An object of class 'fdata'.

nb

Number of bootstrap samples. Default is 200.

dfunc

Depth function to use. Default is depth.mode.

threshold_method

Method for computing the outlier threshold. Options:

"quantile"

Use quantile of weighted depths (default). Curves with depth below this quantile are flagged as outliers.

"mad"

Use median - k * MAD of weighted depths. More robust to existing outliers in the data.

"iqr"

Use Q1 - k * IQR, similar to boxplot whiskers.

quan

Quantile for outlier cutoff when threshold_method = "quantile". Default is 0.05, meaning curves with depth in the bottom 5% are flagged (95th percentile threshold). Lower values detect fewer outliers.

k

Multiplier for MAD or IQR methods. Default is 2.5 for MAD and 1.5 for IQR. Higher values detect fewer outliers.

...

Additional arguments passed to depth function.

Value

A list of class 'outliers.fdata' with components:

outliers

Indices of detected outliers

depths

Depth values for all curves

weighted_depths

Bootstrap-weighted depth values

cutoff

Depth cutoff used

threshold_method

Method used for threshold computation

fdataobj

Original fdata object

Details

Detects outliers based on depth with bootstrap resampling. The threshold for outlier detection can be computed using different methods.

The function first computes depth values for all curves, then uses bootstrap resampling to obtain weighted depths that are more robust to sampling variability.

Threshold Methods:

  • quantile: Flags curves with depth below the specified quantile. With quan = 0.1, approximately 10% of curves would be flagged under the null hypothesis of no outliers. Suitable when you expect a specific proportion of outliers.

  • mad: Uses median(depths) - k * MAD(depths) as threshold. More robust because MAD is not influenced by extreme values. With k = 2.5, this corresponds roughly to a 1-2% false positive rate under normality.

  • iqr: Uses Q1 - k * IQR as threshold, similar to boxplot outlier detection.

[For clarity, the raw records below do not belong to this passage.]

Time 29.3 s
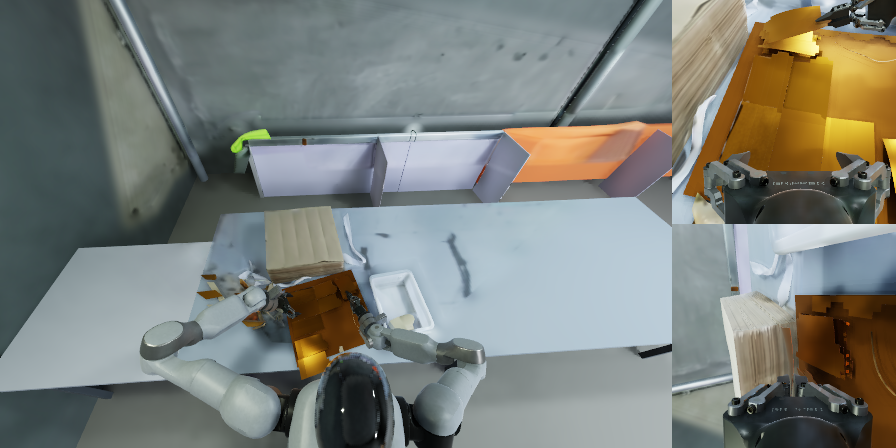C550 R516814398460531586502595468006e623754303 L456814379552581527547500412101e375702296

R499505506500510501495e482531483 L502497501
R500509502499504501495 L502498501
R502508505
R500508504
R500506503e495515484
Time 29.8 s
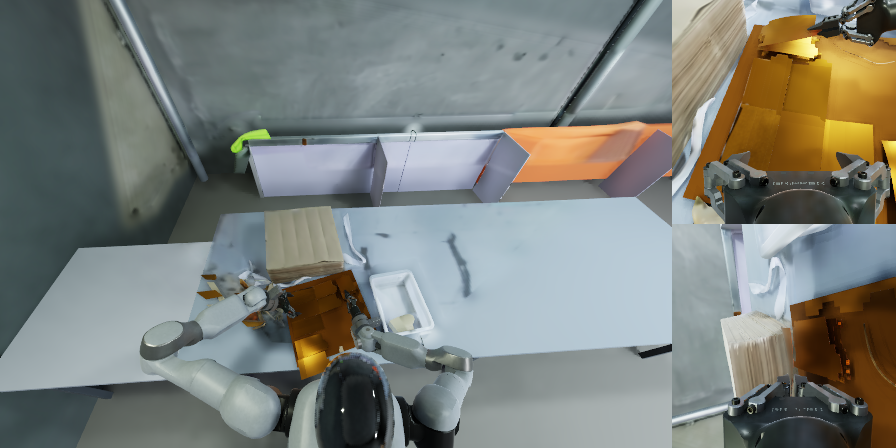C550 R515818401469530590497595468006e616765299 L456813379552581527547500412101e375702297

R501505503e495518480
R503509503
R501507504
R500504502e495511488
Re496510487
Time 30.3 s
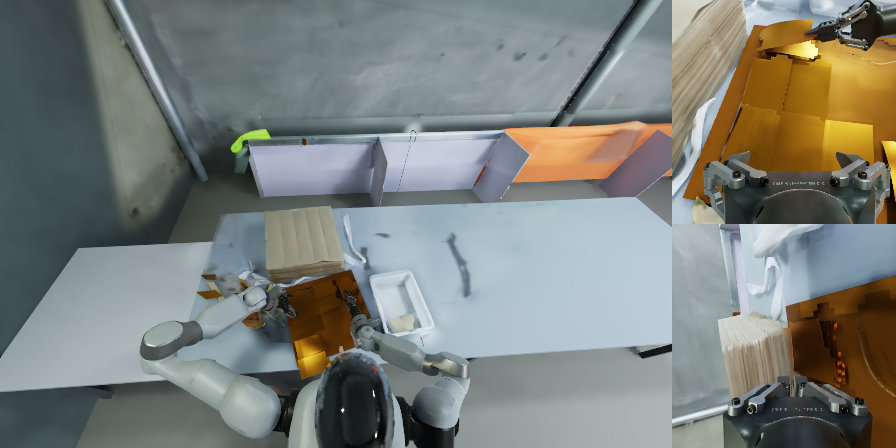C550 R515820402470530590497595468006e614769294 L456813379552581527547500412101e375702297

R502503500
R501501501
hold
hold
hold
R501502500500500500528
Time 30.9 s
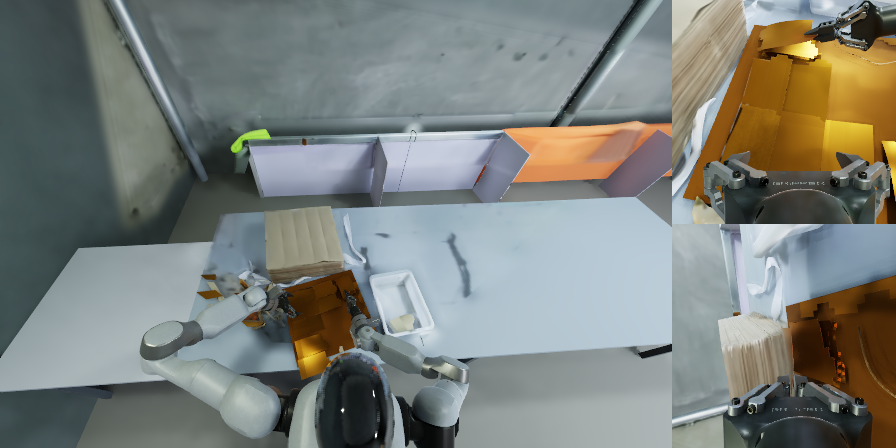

With k = 1.5, corresponds to the standard boxplot fence.

Examples

# Create data with outliers
set.seed(42)
t <- seq(0, 1, length.out = 50)
X <- matrix(0, 30, 50)
for (i in 1:28) X[i, ] <- sin(2*pi*t) + rnorm(50, sd = 0.2)
X[29, ] <- sin(2*pi*t) + 3  # outlier
X[30, ] <- -sin(2*pi*t)     # outlier
fd <- fdata(X, argvals = t)

# Default: quantile method with 95th percentile (bottom 5%)
out1 <- outliers.depth.pond(fd, nb = 50)

# More permissive: bottom 10%
out1b <- outliers.depth.pond(fd, nb = 50, quan = 0.1)

# MAD method (more robust)
out2 <- outliers.depth.pond(fd, nb = 50, threshold_method = "mad", k = 2.5)

# IQR method (boxplot-like)
out3 <- outliers.depth.pond(fd, nb = 50, threshold_method = "iqr", k = 1.5)